I have a dataset that shows the number of visits a user done during a year from each page.
For example:
0: means no visit from the page
27: means 27 times visit during a year by a user

I want to cluster the users based on their visits from pages. The problem is that more than half of the values in variables are zeros and when I plot them with a box plot the numbers greater than 20 looks like outliers. but I think they are not outliers and they are actual data because visiting a page 27 times during a year by a user is very normal.
In this scenario how can I deal with outliers?

Thanks in advance

boxplot screenshot here

  • 1
    I do not think a boxplot is the right solution for outlier detection in such zero-inflated data, please have a look at this thread: https://stats.stackexchange.com/questions/466324/how-to-identify-outliers-in-a-zero-inflated-binomial-distribution-of-count-data – L Smeets Dec 08 '20 at 08:22
  • It doesn't seem like you are asking a specific programming question.

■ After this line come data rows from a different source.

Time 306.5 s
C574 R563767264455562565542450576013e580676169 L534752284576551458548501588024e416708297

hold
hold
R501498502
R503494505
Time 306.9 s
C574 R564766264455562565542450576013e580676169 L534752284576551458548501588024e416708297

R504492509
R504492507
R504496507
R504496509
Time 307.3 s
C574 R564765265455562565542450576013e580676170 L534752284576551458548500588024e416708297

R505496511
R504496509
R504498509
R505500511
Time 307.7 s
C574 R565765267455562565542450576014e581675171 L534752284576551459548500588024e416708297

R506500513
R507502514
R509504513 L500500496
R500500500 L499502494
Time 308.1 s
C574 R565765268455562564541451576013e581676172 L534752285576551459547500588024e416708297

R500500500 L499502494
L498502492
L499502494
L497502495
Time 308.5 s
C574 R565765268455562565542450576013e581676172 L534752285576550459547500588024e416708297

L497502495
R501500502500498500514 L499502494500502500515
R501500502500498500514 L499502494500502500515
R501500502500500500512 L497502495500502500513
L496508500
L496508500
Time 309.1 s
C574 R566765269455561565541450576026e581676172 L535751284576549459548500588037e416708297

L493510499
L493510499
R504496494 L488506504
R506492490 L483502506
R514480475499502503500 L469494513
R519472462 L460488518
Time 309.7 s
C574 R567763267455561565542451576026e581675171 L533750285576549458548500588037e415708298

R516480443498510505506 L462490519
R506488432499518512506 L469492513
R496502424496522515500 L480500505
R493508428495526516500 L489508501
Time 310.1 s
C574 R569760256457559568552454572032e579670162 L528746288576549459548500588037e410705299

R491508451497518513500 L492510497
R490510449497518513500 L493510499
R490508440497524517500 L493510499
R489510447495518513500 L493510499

If you are seeking help analyzing or visualizing your data, then you should ask such questions over at [stats.se] instead. Otherwise describe exactly what you want to happen and provide some [example data](https://stackoverflow.com/questions/5963269/how-to-make-a-great-r-reproducible-example) that can be used to test possible solutions. – MrFlick Dec 08 '20 at 08:40

1 Answers1

0

You can bin the 0-10 visits a year, the 10-20 visits a year, etc. This presents the seemingly outliers in an effective way most of the time.

Fokke
  • 81
  • 7